Also mein Ziel ist es ein Wasserstandsanzeige für einen kleinen 
Wasserbehälter zu realisieren. (D50x250mm)

Das einfachste wäre zwei Aluminiumdräte im geeigneten Abstand 
einzutauchen und darüber einen Strom fliessen zu lassen. Sobald kein 
Wasser mehr darin ist ändert sich der Strom. Alumimdräte weil diese 
nicht korrodieren.

https://de.wikipedia.org/wiki/F%C3%BCllstandmessung#Messung_der_elektrischen_Leitf%C3%A4higkeit

Leifähigkeitsmessung.

Das Wasser wird zum kühlen von verwendet(entmineralisiertes Wasser). 
Nehmen wir an ich verwende 10-100mA 12VDC (optimal alle 5-10s eine 
Messung)

Auf Wikipedia steht folgendes :
Durch die Verwendung von Wechselstrom im Messstromkreis werden Korrosion 
des Sondenstabes und elektrochemische Reaktionen des Füllgutes 
vermieden.

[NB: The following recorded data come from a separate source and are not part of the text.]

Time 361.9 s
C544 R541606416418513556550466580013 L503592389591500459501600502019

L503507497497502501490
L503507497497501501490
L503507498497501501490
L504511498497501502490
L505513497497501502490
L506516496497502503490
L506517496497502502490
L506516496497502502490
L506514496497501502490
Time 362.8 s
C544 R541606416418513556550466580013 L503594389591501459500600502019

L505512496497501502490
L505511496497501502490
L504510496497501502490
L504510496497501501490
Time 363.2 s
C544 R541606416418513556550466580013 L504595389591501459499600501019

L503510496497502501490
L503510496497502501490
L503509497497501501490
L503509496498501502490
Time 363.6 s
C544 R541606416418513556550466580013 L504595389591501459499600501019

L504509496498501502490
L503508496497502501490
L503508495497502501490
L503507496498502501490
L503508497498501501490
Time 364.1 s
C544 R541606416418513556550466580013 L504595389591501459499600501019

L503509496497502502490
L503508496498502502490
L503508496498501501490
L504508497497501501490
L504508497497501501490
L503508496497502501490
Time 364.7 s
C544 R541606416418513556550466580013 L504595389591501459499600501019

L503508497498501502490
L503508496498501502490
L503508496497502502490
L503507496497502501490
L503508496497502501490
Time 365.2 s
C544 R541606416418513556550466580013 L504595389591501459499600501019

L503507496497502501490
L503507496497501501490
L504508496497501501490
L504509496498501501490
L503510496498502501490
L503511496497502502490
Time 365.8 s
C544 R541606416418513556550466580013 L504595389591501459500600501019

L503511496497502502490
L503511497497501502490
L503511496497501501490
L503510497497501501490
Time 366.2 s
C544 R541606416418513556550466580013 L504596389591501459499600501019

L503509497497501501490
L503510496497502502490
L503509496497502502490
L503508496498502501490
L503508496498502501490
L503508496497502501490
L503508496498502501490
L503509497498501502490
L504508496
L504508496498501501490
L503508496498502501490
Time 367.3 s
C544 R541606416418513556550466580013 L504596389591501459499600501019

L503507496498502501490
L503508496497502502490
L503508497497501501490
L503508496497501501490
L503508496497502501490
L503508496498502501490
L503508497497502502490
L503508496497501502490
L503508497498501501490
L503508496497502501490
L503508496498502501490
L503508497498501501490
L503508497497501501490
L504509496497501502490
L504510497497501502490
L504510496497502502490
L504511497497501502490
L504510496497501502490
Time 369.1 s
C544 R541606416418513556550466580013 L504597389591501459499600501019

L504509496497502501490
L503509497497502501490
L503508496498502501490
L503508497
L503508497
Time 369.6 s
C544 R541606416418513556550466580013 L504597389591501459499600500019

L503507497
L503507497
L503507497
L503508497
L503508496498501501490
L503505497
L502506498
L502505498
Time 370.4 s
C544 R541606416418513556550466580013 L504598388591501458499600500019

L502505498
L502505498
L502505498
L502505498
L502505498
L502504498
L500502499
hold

Zur sicheren Messung bei bewegter Flüssigkeitsoberfläche ist 
oft eine Zeitverzögerung des Ausgangssignals eingebaut.


Nun zu meiner Fragen:
Der Wasserzustand(elektrochemische Reaktion) darf sich aber über längere 
zeit nicht verändern. Auch die beiden Aluminiumdräte(Sonden) sollen 
nicht kapput gehen.

Klappt dies auch mit DC wiel laut Wikipedia sollte man AC verwnden?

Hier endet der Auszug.